Description
Motivation.
vllm defaults to using float16 inference for float32 models.
# Set default dtype from model config
if config_dtype == torch.float32:
# Following common practice, we use float16 for float32 models
torch_dtype = torch.float16
Most models can maintain their original precision, but a few models require float32.
But flash attn does not support float32, making it a very ineffective choice.
More reports of embedding model precision significantly decreasing at float16:
#17175 #17986 #17785 #15393 ....
Wider numerical issues PTAL #17123
Proposed Change.
This RFC manage to use float32 for weights and activation, float16 or bfloat16 for attention.
For models where precision drops significantly at float16, this might be a better choice, especially models that support long context.

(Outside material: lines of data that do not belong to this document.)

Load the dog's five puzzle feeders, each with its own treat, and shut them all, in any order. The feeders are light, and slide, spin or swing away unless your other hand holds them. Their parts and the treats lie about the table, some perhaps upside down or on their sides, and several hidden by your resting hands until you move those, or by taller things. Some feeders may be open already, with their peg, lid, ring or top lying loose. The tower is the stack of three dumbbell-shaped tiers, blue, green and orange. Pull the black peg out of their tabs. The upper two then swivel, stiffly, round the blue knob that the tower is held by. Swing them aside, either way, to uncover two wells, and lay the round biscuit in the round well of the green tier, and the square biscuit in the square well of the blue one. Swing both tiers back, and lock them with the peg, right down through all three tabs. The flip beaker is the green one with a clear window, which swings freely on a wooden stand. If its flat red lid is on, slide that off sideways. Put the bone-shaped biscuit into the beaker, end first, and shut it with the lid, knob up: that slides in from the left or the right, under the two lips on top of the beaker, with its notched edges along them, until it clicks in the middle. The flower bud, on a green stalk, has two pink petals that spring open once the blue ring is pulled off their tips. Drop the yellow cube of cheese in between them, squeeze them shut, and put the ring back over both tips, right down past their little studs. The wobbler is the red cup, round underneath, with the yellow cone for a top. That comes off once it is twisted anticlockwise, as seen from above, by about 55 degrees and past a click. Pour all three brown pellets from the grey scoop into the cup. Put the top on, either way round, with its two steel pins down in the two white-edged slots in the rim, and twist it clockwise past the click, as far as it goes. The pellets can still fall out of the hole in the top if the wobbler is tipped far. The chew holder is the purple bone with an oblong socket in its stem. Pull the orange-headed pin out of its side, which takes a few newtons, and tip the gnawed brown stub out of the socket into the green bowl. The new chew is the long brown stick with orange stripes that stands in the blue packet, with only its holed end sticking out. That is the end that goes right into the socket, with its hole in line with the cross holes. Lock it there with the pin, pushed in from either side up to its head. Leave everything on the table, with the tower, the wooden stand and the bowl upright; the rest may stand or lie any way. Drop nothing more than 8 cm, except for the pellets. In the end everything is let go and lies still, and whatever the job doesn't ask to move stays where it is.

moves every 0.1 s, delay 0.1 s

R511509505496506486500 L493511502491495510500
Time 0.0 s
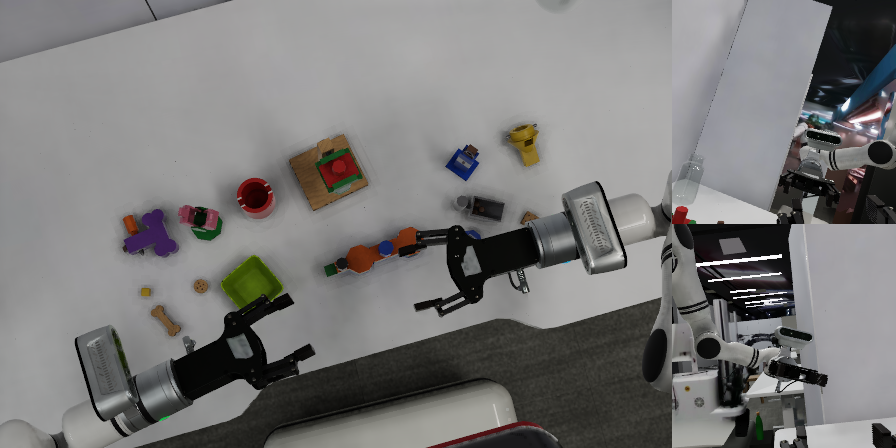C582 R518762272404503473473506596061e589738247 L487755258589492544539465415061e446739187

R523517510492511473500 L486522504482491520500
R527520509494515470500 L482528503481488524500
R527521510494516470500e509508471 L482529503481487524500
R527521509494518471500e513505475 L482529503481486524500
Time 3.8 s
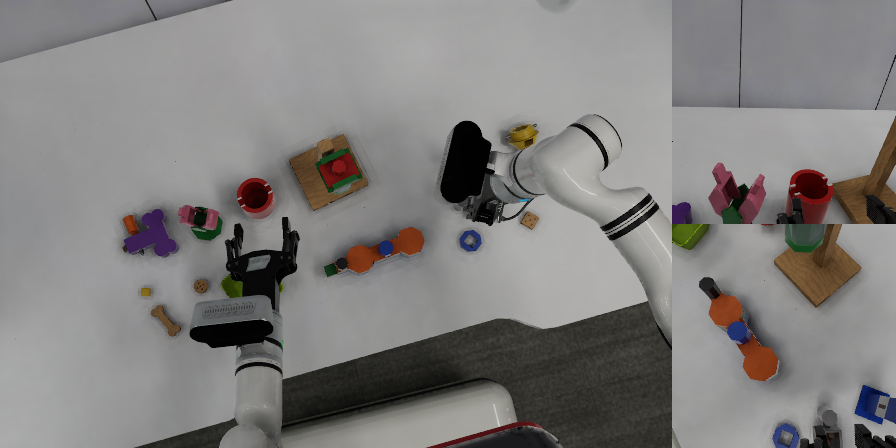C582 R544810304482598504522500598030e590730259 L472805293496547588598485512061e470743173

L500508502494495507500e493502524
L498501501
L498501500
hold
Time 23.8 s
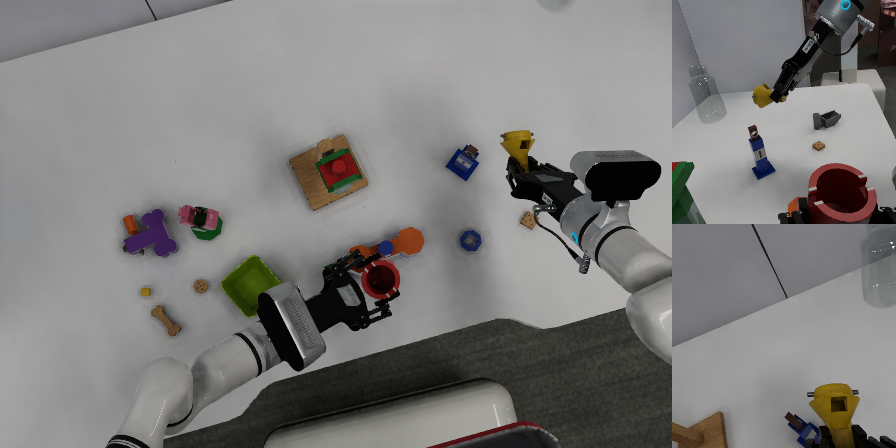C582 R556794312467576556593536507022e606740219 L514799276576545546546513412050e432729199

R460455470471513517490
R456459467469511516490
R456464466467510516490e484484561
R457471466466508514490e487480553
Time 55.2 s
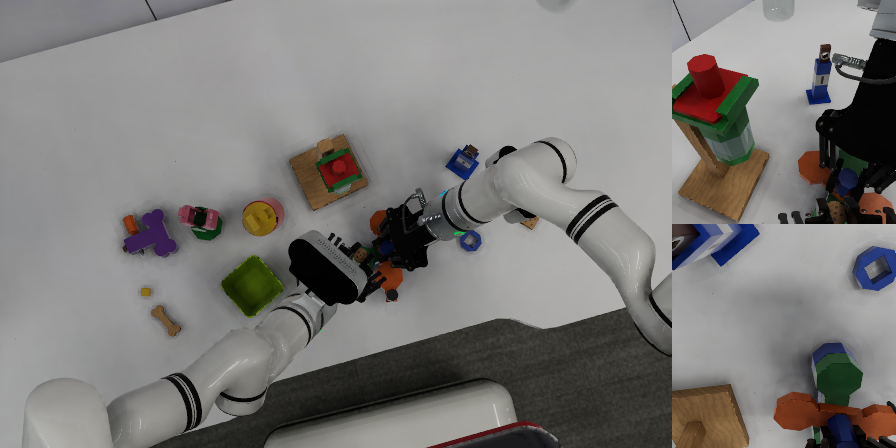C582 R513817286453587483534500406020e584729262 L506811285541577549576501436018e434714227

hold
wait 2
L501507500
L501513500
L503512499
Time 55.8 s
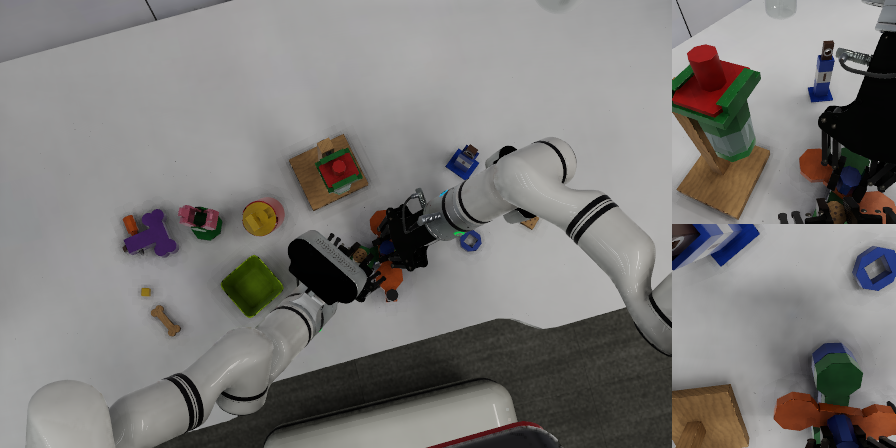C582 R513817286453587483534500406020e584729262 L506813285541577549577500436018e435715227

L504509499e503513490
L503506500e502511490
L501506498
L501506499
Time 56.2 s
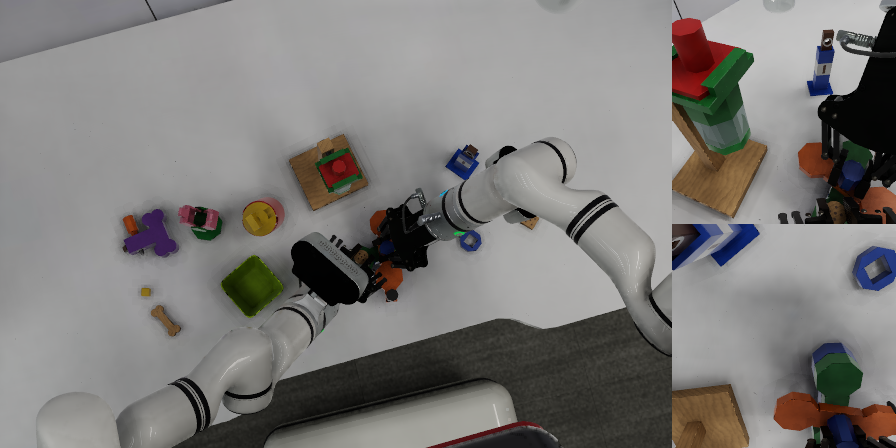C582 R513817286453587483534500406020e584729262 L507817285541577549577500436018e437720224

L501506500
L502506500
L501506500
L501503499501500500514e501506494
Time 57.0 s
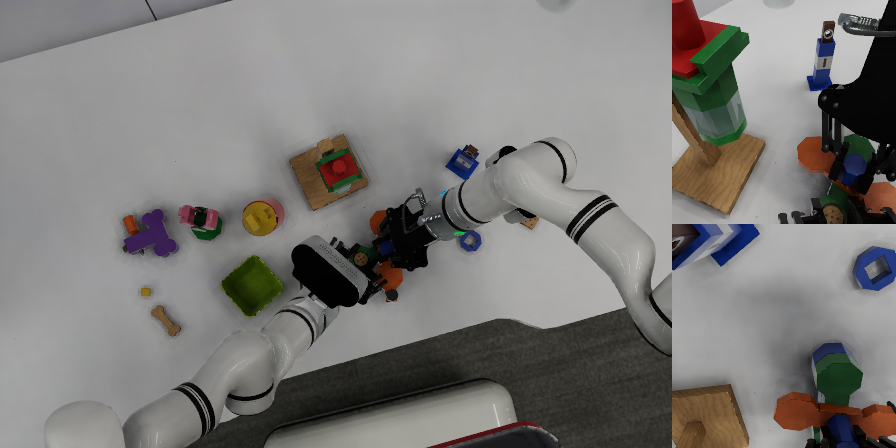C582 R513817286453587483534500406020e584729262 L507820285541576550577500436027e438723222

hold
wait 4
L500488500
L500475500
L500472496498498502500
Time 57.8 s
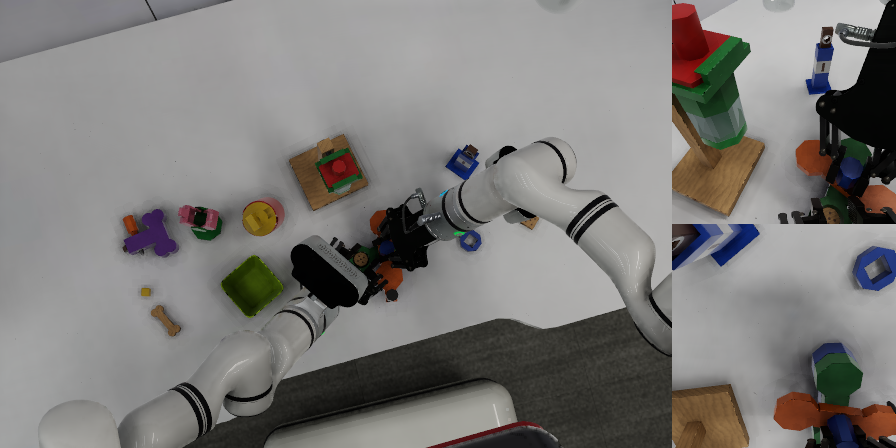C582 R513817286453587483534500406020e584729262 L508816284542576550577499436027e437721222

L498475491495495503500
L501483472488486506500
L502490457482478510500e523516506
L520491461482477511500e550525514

But previously, kv_cache_dtype defaulting to dtype. If the generation model is to support hybrid dtype, kv_cache_dtype should default to be consistent with attn_dtype., which requires changing many places and can introduce a lot of bugs.

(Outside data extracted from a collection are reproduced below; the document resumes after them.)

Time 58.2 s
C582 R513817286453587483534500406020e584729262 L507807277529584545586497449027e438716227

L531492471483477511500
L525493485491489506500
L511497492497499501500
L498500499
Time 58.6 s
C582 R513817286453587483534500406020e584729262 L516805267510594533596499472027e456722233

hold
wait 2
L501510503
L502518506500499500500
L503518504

So it's better to implement this RPC in two phases, first supporting embedding models (Pooling Models), and then supporting generative models.
Embedding model
PTAL #18940
Generative models
I carefully constructed a test with a small model, which only passed with float32 and hybrid dtype, but failed with float16. This demonstrates the effectiveness of hybrid dtype.
Supporting generation models requires modifying a lot of code, but the benefits are not significant.
Future
- Figure out what training configurations would lead to a decrease in fp16 inference precision, and what configurations can be avoided.
- Online detection of models that may decrease in fp16 inference precision and provide warnings. Now it needs to be compared offline with the results of SentenceTransformer on a dataset. e.g. can the distribution of model parameters be used to detect a potential decrease in fp16 inference precision?
- Online repair of float32 models that decrease in fp16 inference precision. Similar to an in-fight float16 quantization method.
Feedback Period.
No response
CC List.
core vLLM team
Any Other Things.
No response
Before submitting a new issue...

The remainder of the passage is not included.